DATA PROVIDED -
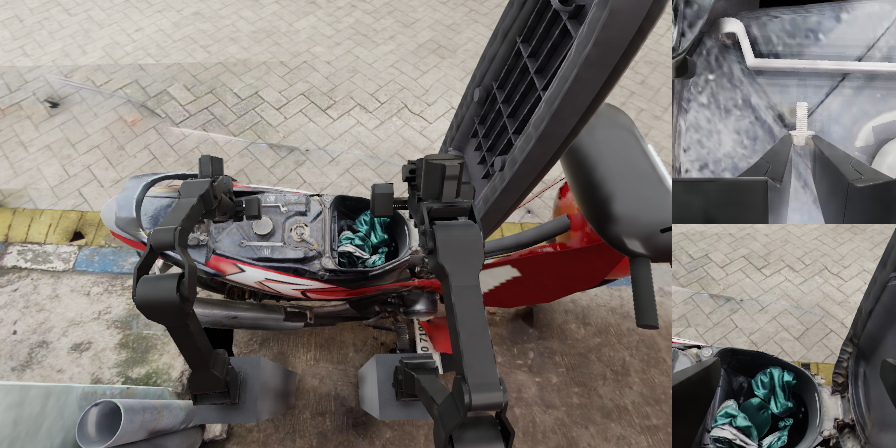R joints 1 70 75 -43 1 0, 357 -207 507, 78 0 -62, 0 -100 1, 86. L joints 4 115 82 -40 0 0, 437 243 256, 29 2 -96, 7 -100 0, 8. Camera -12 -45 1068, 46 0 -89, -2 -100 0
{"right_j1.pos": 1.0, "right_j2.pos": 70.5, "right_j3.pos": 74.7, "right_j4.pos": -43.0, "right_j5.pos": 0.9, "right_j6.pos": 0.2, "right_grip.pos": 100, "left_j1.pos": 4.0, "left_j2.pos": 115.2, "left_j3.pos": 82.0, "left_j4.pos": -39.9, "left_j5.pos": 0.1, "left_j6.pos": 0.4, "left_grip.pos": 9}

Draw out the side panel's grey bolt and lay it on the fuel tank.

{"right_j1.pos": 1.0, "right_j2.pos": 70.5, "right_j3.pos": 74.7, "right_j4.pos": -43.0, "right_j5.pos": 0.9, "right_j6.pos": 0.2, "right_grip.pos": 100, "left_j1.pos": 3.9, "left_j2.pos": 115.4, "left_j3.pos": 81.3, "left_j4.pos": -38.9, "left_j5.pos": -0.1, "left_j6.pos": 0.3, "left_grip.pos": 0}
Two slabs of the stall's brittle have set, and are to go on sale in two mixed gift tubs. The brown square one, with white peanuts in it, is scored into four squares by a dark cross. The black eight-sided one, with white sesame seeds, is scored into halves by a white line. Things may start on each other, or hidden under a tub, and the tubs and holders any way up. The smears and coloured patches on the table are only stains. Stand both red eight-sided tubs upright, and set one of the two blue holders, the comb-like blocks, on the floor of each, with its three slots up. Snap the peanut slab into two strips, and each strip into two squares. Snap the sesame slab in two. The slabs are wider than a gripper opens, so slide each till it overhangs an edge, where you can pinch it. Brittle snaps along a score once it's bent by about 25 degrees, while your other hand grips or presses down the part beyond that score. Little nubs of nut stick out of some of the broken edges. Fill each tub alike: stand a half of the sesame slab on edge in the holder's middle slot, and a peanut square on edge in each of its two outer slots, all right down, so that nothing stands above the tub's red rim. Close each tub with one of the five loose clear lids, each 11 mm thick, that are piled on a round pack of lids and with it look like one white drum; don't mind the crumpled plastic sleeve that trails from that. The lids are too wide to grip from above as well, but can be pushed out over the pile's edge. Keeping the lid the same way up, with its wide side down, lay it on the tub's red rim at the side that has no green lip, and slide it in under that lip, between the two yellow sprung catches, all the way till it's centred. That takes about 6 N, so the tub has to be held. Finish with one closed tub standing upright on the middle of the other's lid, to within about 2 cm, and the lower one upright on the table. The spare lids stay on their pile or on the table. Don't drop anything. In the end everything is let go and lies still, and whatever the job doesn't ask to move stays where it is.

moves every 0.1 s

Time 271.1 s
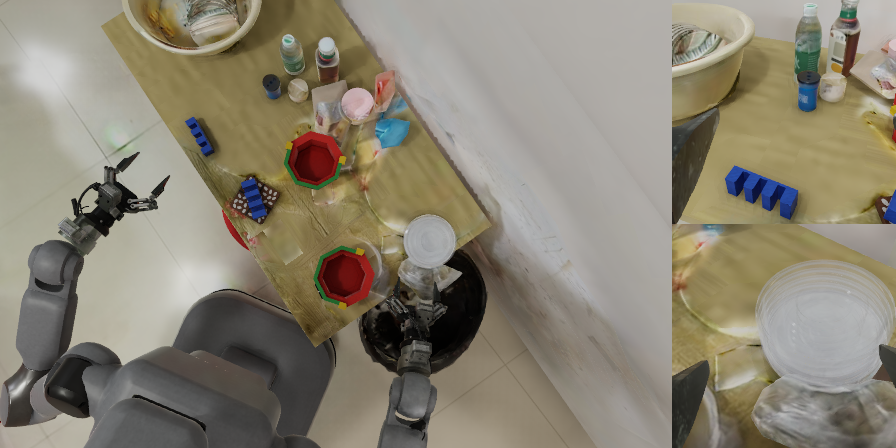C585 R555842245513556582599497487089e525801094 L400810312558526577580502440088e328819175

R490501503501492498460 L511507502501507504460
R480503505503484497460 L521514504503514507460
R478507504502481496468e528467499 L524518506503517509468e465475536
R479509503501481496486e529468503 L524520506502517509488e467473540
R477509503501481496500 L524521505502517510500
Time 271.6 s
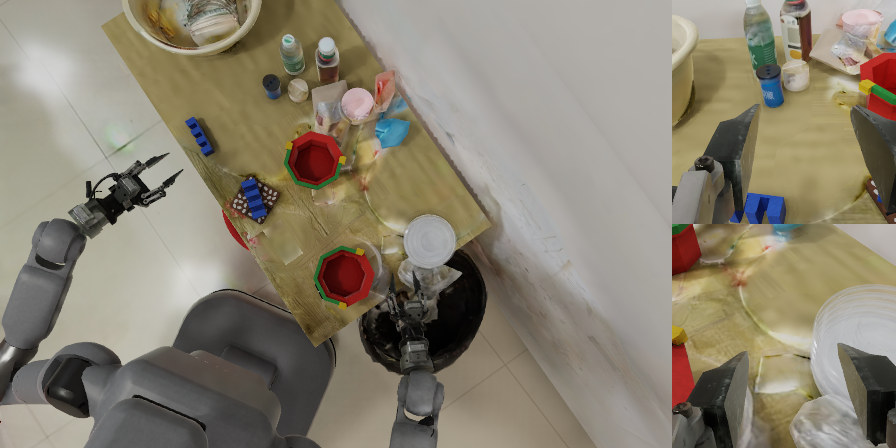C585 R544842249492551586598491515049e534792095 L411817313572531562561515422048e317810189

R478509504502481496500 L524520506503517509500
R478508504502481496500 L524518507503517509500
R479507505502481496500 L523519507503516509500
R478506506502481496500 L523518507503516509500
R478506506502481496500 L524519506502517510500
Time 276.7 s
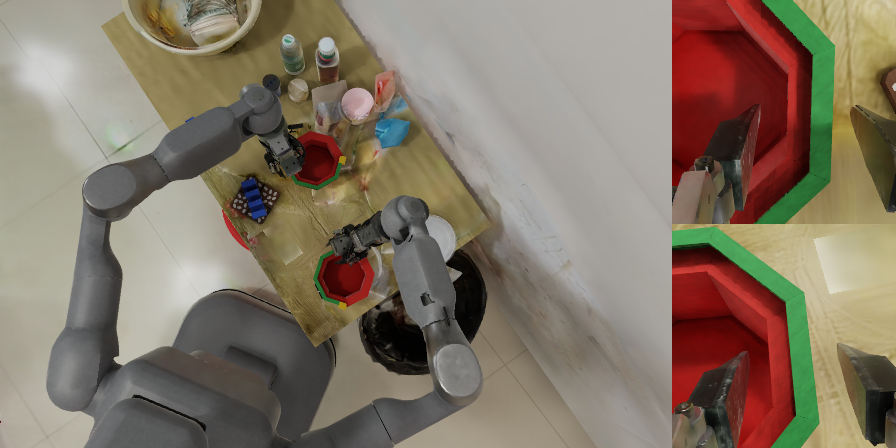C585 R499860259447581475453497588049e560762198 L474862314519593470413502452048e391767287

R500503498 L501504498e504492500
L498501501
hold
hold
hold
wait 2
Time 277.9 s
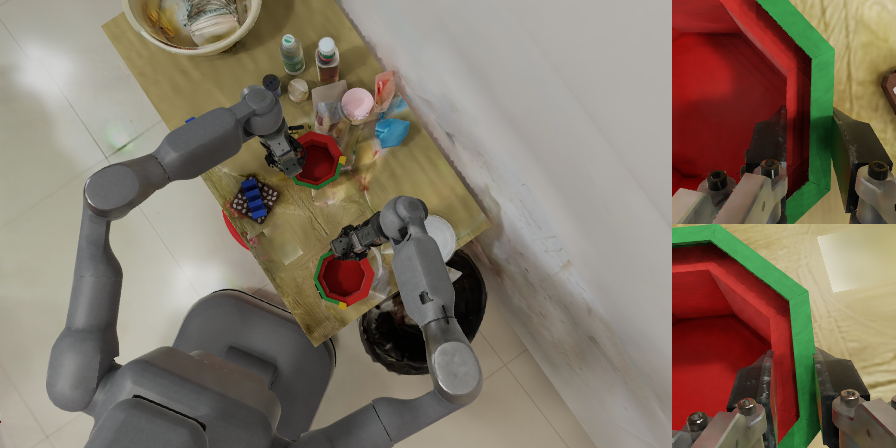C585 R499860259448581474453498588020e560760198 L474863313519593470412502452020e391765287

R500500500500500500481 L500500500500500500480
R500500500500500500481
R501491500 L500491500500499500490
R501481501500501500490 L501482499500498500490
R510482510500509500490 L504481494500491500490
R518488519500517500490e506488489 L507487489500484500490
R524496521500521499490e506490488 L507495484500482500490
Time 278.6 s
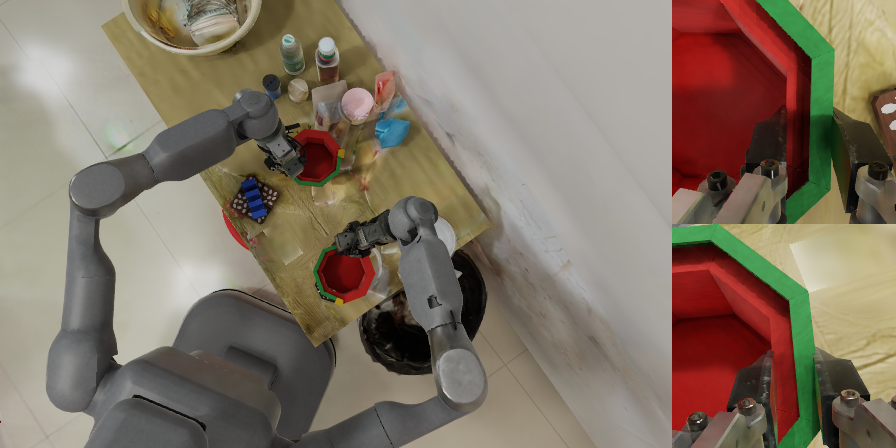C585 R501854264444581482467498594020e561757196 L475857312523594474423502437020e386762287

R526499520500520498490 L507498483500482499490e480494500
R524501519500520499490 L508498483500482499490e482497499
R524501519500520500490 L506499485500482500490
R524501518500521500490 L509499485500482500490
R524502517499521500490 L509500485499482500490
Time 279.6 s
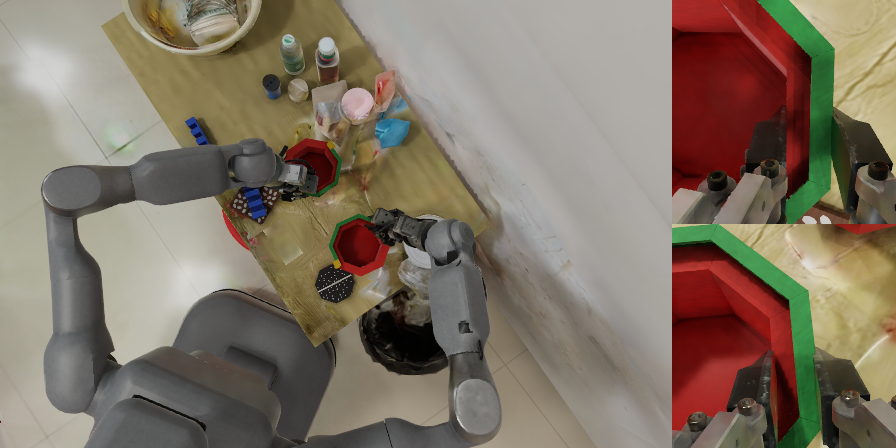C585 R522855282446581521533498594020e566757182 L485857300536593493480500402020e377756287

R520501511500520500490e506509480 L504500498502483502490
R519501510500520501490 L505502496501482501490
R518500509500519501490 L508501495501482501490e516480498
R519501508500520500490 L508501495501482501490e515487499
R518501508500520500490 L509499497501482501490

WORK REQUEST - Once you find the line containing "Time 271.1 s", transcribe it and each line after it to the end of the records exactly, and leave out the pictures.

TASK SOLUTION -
Time 271.1 s
C585 R555842245513556582599497487089e525801094 L400810312558526577580502440088e328819175

R490501503501492498460 L511507502501507504460
R480503505503484497460 L521514504503514507460
R478507504502481496468e528467499 L524518506503517509468e465475536
R479509503501481496486e529468503 L524520506502517509488e467473540
R477509503501481496500 L524521505502517510500
Time 271.6 s
C585 R544842249492551586598491515049e534792095 L411817313572531562561515422048e317810189

R478509504502481496500 L524520506503517509500
R478508504502481496500 L524518507503517509500
R479507505502481496500 L523519507503516509500
R478506506502481496500 L523518507503516509500
R478506506502481496500 L524519506502517510500
Time 276.7 s
C585 R499860259447581475453497588049e560762198 L474862314519593470413502452048e391767287

R500503498 L501504498e504492500
L498501501
hold
hold
hold
wait 2
Time 277.9 s
C585 R499860259448581474453498588020e560760198 L474863313519593470412502452020e391765287

R500500500500500500481 L500500500500500500480
R500500500500500500481
R501491500 L500491500500499500490
R501481501500501500490 L501482499500498500490
R510482510500509500490 L504481494500491500490
R518488519500517500490e506488489 L507487489500484500490
R524496521500521499490e506490488 L507495484500482500490
Time 278.6 s
C585 R501854264444581482467498594020e561757196 L475857312523594474423502437020e386762287

R526499520500520498490 L507498483500482499490e480494500
R524501519500520499490 L508498483500482499490e482497499
R524501519500520500490 L506499485500482500490
R524501518500521500490 L509499485500482500490
R524502517499521500490 L509500485499482500490
Time 279.6 s
C585 R522855282446581521533498594020e566757182 L485857300536593493480500402020e377756287

R520501511500520500490e506509480 L504500498502483502490
R519501510500520501490 L505502496501482501490
R518500509500519501490 L508501495501482501490e516480498
R519501508500520500490 L508501495501482501490e515487499
R518501508500520500490 L509499497501482501490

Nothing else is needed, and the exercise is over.